Quant au Scrutateur Républicain, fin observateur des institutions, il osé rappeler une vérité élémentaire : la République n’est pas une personne. Elle ne se confond ni avec un destin individuel, ni avec une vision, fut-elle portée par un million de suffrages. Le post est sobre, mais sa portée est immense. Il dresse une digue face à la dérive monarchique qui guette tout pouvoir convaincu de son exception.

« Le Maodo eut de larges prérogatives », écrit-il. Manière subtile de rappeler la tragédie de décembre 1962. C’est un appel à la modestie, mais aussi un rappel historique : les véritables bâtisseurs de République savaient que l’autorité est un service, non une possession. Mais surtout que cette leçon ne s’efface jamais : le pouvoir se prend parfois au nom du peuple, mais il se perd toujours quand on oublie les règles de la République. Il rappelle avec justesse : quels que soient votre légitimité et votre vision, vous n’êtes pas la République. Ce message, publié sur fond rouge comme un signal d’alarme, vient élargir le cercle de ceux qui refusent la confusion entre gouvernant et institution, entre popularité et légitimité républicaine.

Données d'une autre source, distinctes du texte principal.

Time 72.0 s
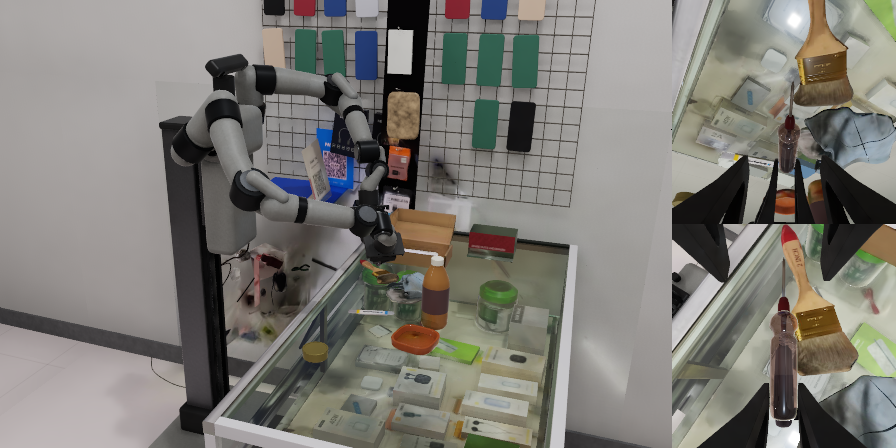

Même s’ils ne sont que trois à sortir de la torpeur ambiante, cela est encourageant. Car dans un pays où la peur s’est installée comme norme et où l’aveuglement est devenu stratégie de survie, chaque voix dissidente est une luciole dans la nuit du conformisme. Leur réveil, timide peut-être, isolé sûrement, rappelle qu’il existe encore des consciences qui refusent de se coucher. Il suffit parfois de trois éveillés pour fissurer le mur du silence. Trois, pour rappeler que l’honneur n’est pas mort. Trois, pour dire que la République n’est pas qu’un mot creux. Trois, pour ouvrir une brèche dans l’empire de la confusion. Oui, c’est peu. Mais c’est le début.

En attendant honte aux intellectuels qui savent mais se taisent. A tous les autres qui préfèrent analyser la lumière plutôt que d’allumer une lampe. A quoi sert une intelligence muette quand tout brûle ? A quoi bon des mots justes si on les enferme dans le silence ?
Et voici comment s’écrit l’histoire d’un effondrement que personne n’aura le courage de nommer, mais que tous auront contribué à nourrir par calcul, par lâcheté, ou pire : par indifférence.